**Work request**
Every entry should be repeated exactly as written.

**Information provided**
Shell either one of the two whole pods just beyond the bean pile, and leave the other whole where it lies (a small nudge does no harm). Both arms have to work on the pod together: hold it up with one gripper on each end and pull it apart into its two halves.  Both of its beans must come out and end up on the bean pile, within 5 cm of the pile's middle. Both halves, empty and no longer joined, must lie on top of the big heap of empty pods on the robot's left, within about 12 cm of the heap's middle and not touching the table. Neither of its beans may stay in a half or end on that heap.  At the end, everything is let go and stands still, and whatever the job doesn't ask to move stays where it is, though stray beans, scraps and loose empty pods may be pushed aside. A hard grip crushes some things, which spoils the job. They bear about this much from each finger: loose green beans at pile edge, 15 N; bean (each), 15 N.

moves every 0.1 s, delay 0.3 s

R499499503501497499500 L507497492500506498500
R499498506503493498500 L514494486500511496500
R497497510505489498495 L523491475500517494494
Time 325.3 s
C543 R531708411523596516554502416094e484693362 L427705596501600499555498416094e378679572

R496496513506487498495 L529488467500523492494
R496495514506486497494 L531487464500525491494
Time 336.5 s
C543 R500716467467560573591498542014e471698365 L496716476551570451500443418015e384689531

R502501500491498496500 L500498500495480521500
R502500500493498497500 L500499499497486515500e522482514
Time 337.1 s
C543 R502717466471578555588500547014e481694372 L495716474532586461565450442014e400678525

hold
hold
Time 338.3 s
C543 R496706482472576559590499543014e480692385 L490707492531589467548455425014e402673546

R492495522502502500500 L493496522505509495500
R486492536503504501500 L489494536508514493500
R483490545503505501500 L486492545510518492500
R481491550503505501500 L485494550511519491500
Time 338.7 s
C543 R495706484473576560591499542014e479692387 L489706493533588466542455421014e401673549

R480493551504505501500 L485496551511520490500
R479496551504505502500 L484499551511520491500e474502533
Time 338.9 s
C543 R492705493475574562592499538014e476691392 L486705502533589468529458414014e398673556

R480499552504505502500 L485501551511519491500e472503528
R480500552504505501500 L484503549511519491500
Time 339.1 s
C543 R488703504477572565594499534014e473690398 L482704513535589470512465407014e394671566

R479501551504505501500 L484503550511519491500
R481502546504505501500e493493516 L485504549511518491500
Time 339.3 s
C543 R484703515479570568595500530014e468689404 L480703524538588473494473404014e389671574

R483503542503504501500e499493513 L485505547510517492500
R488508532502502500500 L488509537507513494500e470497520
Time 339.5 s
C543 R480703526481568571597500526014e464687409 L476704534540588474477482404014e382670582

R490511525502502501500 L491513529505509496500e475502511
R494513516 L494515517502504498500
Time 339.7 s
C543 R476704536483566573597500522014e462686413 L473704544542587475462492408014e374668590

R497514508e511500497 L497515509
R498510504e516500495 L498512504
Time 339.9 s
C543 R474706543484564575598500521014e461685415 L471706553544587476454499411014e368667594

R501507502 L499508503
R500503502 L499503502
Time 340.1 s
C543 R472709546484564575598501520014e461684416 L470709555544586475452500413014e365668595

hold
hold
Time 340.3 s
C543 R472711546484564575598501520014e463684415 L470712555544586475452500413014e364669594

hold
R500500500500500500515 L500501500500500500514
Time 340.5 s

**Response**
Shell either one of the two whole pods just beyond the bean pile, and leave the other whole where it lies (a small nudge does no harm). Both arms have to work on the pod together: hold it up with one gripper on each end and pull it apart into its two halves.  Both of its beans must come out and end up on the bean pile, within 5 cm of the pile's middle. Both halves, empty and no longer joined, must lie on top of the big heap of empty pods on the robot's left, within about 12 cm of the heap's middle and not touching the table. Neither of its beans may stay in a half or end on that heap.  At the end, everything is let go and stands still, and whatever the job doesn't ask to move stays where it is, though stray beans, scraps and loose empty pods may be pushed aside. A hard grip crushes some things, which spoils the job. They bear about this much from each finger: loose green beans at pile edge, 15 N; bean (each), 15 N.

moves every 0.1 s, delay 0.3 s

R499499503501497499500 L507497492500506498500
R499498506503493498500 L514494486500511496500
R497497510505489498495 L523491475500517494494
Time 325.3 s
C543 R531708411523596516554502416094e484693362 L427705596501600499555498416094e378679572

R496496513506487498495 L529488467500523492494
R496495514506486497494 L531487464500525491494
Time 336.5 s
C543 R500716467467560573591498542014e471698365 L496716476551570451500443418015e384689531

R502501500491498496500 L500498500495480521500
R502500500493498497500 L500499499497486515500e522482514
Time 337.1 s
C543 R502717466471578555588500547014e481694372 L495716474532586461565450442014e400678525

hold
hold
Time 338.3 s
C543 R496706482472576559590499543014e480692385 L490707492531589467548455425014e402673546

R492495522502502500500 L493496522505509495500
R486492536503504501500 L489494536508514493500
R483490545503505501500 L486492545510518492500
R481491550503505501500 L485494550511519491500
Time 338.7 s
C543 R495706484473576560591499542014e479692387 L489706493533588466542455421014e401673549

R480493551504505501500 L485496551511520490500
R479496551504505502500 L484499551511520491500e474502533
Time 338.9 s
C543 R492705493475574562592499538014e476691392 L486705502533589468529458414014e398673556

R480499552504505502500 L485501551511519491500e472503528
R480500552504505501500 L484503549511519491500
Time 339.1 s
C543 R488703504477572565594499534014e473690398 L482704513535589470512465407014e394671566

R479501551504505501500 L484503550511519491500
R481502546504505501500e493493516 L485504549511518491500
Time 339.3 s
C543 R484703515479570568595500530014e468689404 L480703524538588473494473404014e389671574

R483503542503504501500e499493513 L485505547510517492500
R488508532502502500500 L488509537507513494500e470497520
Time 339.5 s
C543 R480703526481568571597500526014e464687409 L476704534540588474477482404014e382670582

R490511525502502501500 L491513529505509496500e475502511
R494513516 L494515517502504498500
Time 339.7 s
C543 R476704536483566573597500522014e462686413 L473704544542587475462492408014e374668590

R497514508e511500497 L497515509
R498510504e516500495 L498512504
Time 339.9 s
C543 R474706543484564575598500521014e461685415 L471706553544587476454499411014e368667594

R501507502 L499508503
R500503502 L499503502
Time 340.1 s
C543 R472709546484564575598501520014e461684416 L470709555544586475452500413014e365668595

hold
hold
Time 340.3 s
C543 R472711546484564575598501520014e463684415 L470712555544586475452500413014e364669594

hold
R500500500500500500515 L500501500500500500514
Time 340.5 s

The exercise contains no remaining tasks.